Using the Spotmask Render Elements

Different Frame Buffers

The frame buffer you are using is important for the render results you achieve with Spotmask.

The frame buffer defines the maximum color depth that the files you save can have. It is possible to reduce the depth by saving the image in a file that stores less accurate data but it is not possible to increase the color depth by storing in a format that supports higher color depth than the used frame buffer.

Mental ray supports two different frame buffers. For optimal results you should always use the 32 bit frame buffer to generate your render elements.

_images/framebuffer.png
  • Floating-Point (32 bits per channel)

    This buffer internally represents all channels as a floating point number with a very high accuracy. Colors are by default represented in the range between 0.0 and 1.0.

    A floating point buffer offers a very important advantage for render elements. It is possible to store values beyond the normal color range. These can’t be viewed as colors any more but during image composition compatible software can work with these raw values to achieve results with much higher accuracy.

  • Integer (16 bits per channel)

    When you use this buffer your colors are represented with numbers from 0 to 65535 for each color channel.

    The accuracy of render elements is very limited when you are using this frame buffer.

Anti-Aliasing

Anti-Aliasing is a very important consideration for render elements. While some render elements can work well with anti-aliasing enabled there are many situations in which anti-aliasing cannot be used because you end up with incorrect data.

Consider a small object in the foreground a large object far away in the background. In regions where those two objects overlap in the image anti-aliasing will blur them into each other to smooth the edges between them. This works fine for visual data but creates incorrect information for render pass data. Imagine a blurred position pass. The two objects are adjacent in the image but are very far away from each other in 3d space. The anti aliasing will smooth the edge and generate position data that corresponds to neither of the 2 objects. The resulting data in those anti-aliased border regions ends up being completely wrong.

In most cases it is therefore necessary to render the passes without anti-aliasing. This has of course the disadvantage that the borders between objects will not be smooth in those passes which can lead to reduced quality in the final compositing results.

One common method to generate more accurate passes without resorting to anti-aliasing is to generate render passes in a higher resoltuion, for example twice the width and height of the actual scene. All time consuming effects that don’t affect the desired passes can be turned off to keep render times low. For all Spotmask render elements you can turn off all lights and related effects. You can also turn off all filtering since you’re rendering the passes without anti-aliasing anyway and don’t care about the actual image result. While this requires a separate render job to be prepared the render times will be negligible and you will receive passes that result in much smoother compositing result.

Important Limitations

Please keep the following limitations in mind when working with Spotmask.

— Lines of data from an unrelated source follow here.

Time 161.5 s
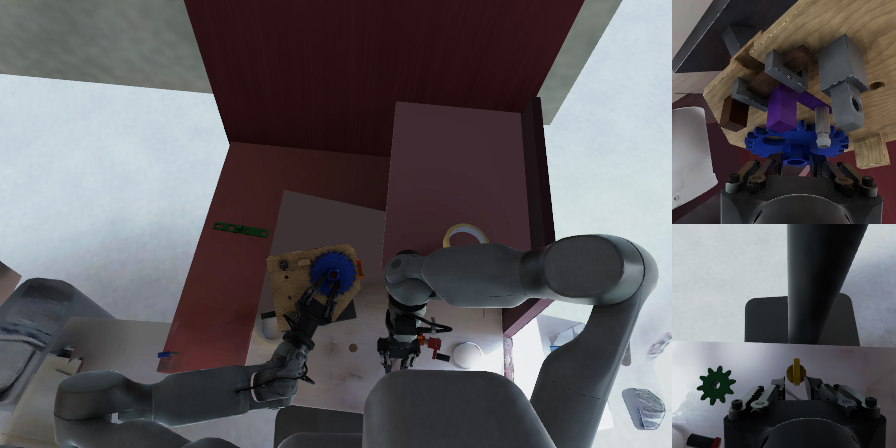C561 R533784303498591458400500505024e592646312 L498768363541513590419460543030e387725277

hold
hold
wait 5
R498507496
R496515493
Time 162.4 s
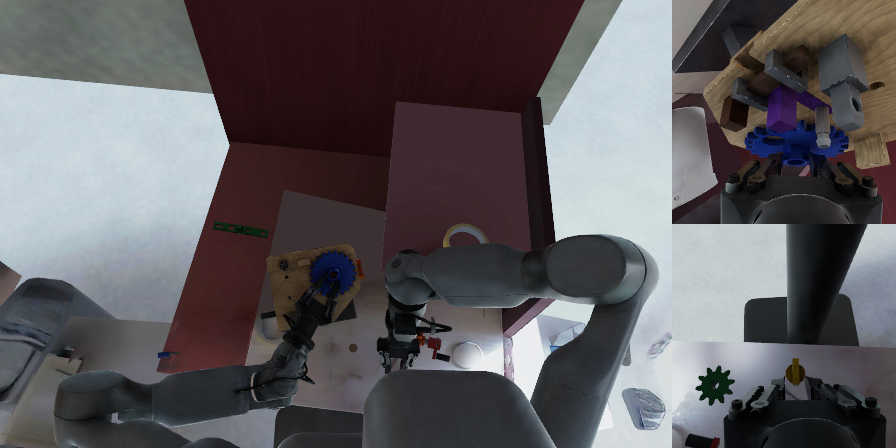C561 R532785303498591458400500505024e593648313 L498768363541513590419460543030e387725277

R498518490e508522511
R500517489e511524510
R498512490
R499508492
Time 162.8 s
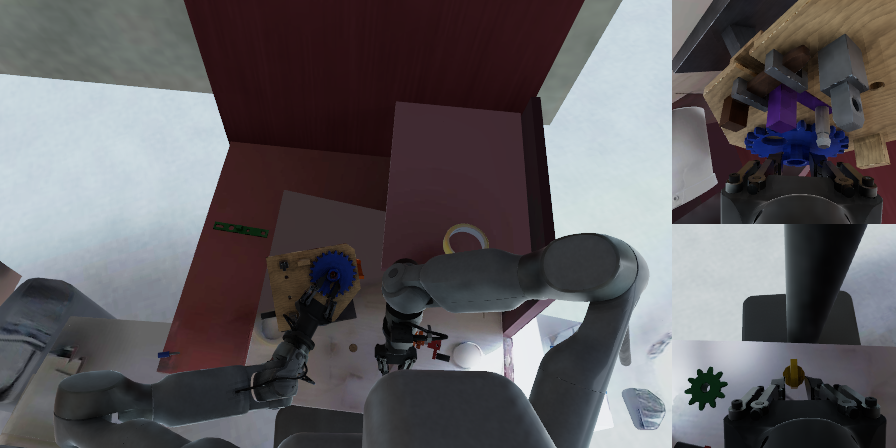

Velocity in older versions of mental ray

The Spotmask Velocity render element is only fully supported in 3ds Max 2014 (NVIDIA mental ray 3.11) and later. Older versions of mental ray do not fully support the generation of motion vectors and will only consider absolute object movement while ignoring camera movement.

Using the 3ds Max Scanline Renderer

Spotmask has been created specifically for NVIDIA mental ray and this is consequently the renderer you should use for optimal results.

It is possible to use Spotmask with the Default Scanline Renderer but keep in mind that there are important limitations with this renderer. It is not recommended to use the Scanline Renderer for the creation of render passes.

  • The Scanline Renderer always anti-aliases render elements. The filtering checkbox has no function. This causes serious problems with render elements as described in the anti-aliasing section.

  • When anti-aliasing is completely disabled in the Scanline Renderer settings it will not generate any render elements at all.

  • The Scanline Renderer does not support a 32 bit frame buffer and it will always clamp colors into the visible range. Generating raw vector data instead of colors will not work. Color based render pass data (ie a normal map) will have reduced accuracy.

  • The Spotmask UVW pass only works correctly with Scanline Renderer on objects that have a map assigned to them. It doesn’t matter what kind of map it is and in which material slot it is assigned but when no map at all exists the Scanline Renderer will completely ignore UVW data of the object.

  • Most features of the Spotmask Velocity pass are not possible with the scanline renderer. You get no camera relative motion data. You can only render 2-dimensional velocity maps. When using the Scanline Renderer Spotmask Velocity has no advantages over the default Velocity render element.